The President of Iran was trying to visit Ground Zero, but “we” wouldn’t let him, which meant, to me, we would see some sort of retaliation.
* * *
One night, I invited Lisa to come hang out with Aaron and his friends in Brooklyn. The boys played beer pong, blasted rap songs, rolled blunts, and made runs to the deli for more forties. The tables were covered with cartons of Orange Juice, Dutch guts, ashtrays, crumpled brown paper bags, packs of cigarettes. Hats and sneakers were in pristine condition, while the boys who lived in them weren’t.
I thought she would think it was all really cool, like I half-did, but the next day, she said, “Helaina, they don’t have any ambitions, they’re not doing anything with their lives.”
For a couple of months, I called her when Aaron and I had fights. She tried to help me, but I was so clearly unwilling to help myself that she finally just threw her hands up and said, “Forget it.”

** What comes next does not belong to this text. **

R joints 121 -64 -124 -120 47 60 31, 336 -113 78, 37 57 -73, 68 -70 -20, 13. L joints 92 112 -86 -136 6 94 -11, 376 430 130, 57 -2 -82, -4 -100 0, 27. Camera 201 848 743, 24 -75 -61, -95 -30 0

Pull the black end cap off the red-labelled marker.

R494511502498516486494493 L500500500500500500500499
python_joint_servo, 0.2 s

Although, she didn’t say “Forget it.” She just stopped answering my texts.
I felt abandoned, like for the life of me I couldn’t find someone who knew what it was to be a friend. I thought she was mad because I wouldn’t listen to her, the same way I, myself, took everything personally. I didn’t see that I was treating her like a human life preserver, calling for help, clearly able to make a choice to leave him, then backing out.

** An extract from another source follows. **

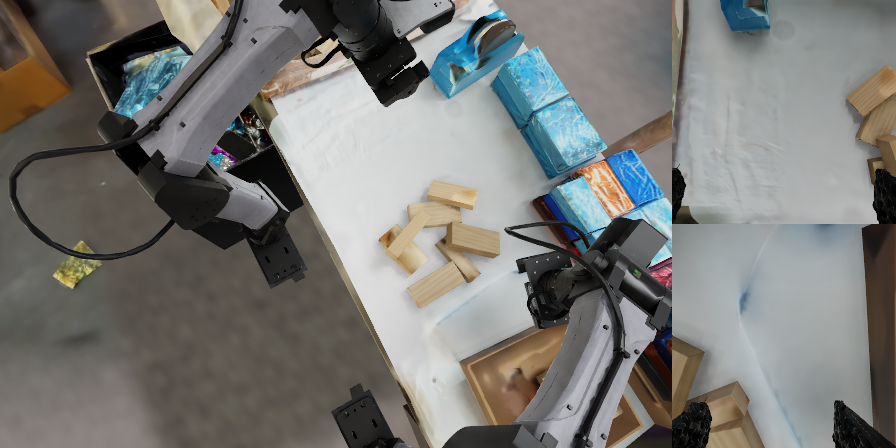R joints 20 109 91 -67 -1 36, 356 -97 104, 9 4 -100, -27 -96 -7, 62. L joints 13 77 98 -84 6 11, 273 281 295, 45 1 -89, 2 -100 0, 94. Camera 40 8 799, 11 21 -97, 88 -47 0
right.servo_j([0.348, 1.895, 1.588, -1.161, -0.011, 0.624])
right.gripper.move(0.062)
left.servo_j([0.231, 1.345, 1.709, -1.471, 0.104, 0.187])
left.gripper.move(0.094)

I still hadn’t gone back to therapy, and the few other friends that I made when I arrived at The New School quickly gave up on me, further proving that I was worthless. I still had these knee-jerk reactions of anger, impatience, feeling slighted. It was not hard to trigger this deep mistrust that sat bubbling like a cauldron of tar, just waiting for something harmless to set it to a boil. Despite how nicely dressed and made-up I was on the outside, I must have emitted an energy that made people think, Not with a ten-foot pole. Soon, it became very apparent just how sad I was, because I wasn’t able to contain it like I imagine other people did. I was an easy tell, walking into class bleary-eyed, books crumpled from when Aaron ripped them out of my hands and threw them across his bedroom.
On
the inside of the girl’s two-stall bathroom on the second floor of the Eleventh Street school building, I hyperventilated before class, hiding behind my big black Chanel sunglasses. I’d saved up to buy them with my own money, and it wasn’t long before the lenses looked worn out after being smeared with so many tears and streaked with so much mascara. I blotted at my eyes with the unforgiving, rough bathroom paper towels that smelled like mothballs.
Once inside the classroom, I’d slip into a chair around a medium-sized round table, “rewetting” my contact lenses with eye drops so that I had a reason for the redness under my eyes, and probably not fooling anyone because of the redness around my nose.

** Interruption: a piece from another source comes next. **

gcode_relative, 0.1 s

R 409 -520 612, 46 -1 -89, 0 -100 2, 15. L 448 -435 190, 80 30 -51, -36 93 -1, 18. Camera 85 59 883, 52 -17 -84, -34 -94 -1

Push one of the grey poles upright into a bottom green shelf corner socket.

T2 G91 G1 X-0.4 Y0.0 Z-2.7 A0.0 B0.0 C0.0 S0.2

Focus. This is all you have. Focus.
For a few hours a day, I did focus. Somehow, with that determination, I maintained a 3.8 GPA during that first semester. I turned in papers early for constructive comments, and I shared as often as I could get my hand up or get a word in during class, and I never missed an assignment.
On the outside, I was a pretty girl with a promising college career and a grandmother who would be so crushed by a suicide that God knows what would happen to her. So, I kept going for her, and for my mom and dad, and because my mother had told me, when I was little, that “Only cowards kill themselves and take the easy way out.”
On the inside, I was the same girl, crying herself to sleep, sitting alone on my bed and operating a halfway house for intrusive thoughts, disturbing new fears and paranoid delusions, rehashing the past and kicking myself for everything.
Panning out even further, you’d see a girl sitting in the corner at some guy’s house, like a kid being punished, while her boyfriend played video games with his friends. You’d see me getting drunk and standing dangerously close to the curb on a moving highway. Or, you’d see me stoned, sitting along the ledge of my friend Syd’s roof, the roof that had been a stage for all of those “performances” with Patrick, who was now also out of the picture for the same reason everyone eventually faded away.